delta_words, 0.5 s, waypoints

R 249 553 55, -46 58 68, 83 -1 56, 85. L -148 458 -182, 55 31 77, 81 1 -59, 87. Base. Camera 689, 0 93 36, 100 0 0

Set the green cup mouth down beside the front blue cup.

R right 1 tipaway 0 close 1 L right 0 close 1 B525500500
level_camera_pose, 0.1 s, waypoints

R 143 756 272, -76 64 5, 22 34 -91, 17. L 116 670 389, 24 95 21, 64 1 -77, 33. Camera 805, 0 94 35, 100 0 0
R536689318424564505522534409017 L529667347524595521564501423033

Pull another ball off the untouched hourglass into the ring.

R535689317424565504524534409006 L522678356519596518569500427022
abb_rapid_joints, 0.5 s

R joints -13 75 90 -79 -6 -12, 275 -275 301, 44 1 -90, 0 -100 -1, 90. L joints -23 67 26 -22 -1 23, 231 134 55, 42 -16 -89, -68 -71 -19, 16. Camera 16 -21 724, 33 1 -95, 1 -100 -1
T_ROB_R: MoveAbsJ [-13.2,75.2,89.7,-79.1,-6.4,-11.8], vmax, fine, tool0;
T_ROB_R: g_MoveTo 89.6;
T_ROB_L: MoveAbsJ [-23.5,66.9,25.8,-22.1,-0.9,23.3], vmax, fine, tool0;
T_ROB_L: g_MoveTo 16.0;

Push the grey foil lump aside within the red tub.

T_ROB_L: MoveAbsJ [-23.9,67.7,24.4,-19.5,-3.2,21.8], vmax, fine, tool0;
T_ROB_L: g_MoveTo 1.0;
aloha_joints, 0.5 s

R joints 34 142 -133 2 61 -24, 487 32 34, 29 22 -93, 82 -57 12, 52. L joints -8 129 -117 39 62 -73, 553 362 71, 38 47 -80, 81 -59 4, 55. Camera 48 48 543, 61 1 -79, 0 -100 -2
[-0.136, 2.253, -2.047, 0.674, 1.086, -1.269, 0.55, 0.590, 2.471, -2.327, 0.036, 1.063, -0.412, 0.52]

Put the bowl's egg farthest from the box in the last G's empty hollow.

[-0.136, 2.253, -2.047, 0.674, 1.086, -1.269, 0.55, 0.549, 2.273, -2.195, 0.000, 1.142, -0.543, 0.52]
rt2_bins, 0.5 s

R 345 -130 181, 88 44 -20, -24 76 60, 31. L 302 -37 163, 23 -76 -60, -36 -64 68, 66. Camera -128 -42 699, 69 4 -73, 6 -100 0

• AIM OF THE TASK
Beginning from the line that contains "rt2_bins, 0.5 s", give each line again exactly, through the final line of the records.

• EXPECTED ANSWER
rt2_bins, 0.5 s

R 345 -130 181, 88 44 -20, -24 76 60, 31. L 302 -37 163, 23 -76 -60, -36 -64 68, 66. Camera -128 -42 699, 69 4 -73, 6 -100 0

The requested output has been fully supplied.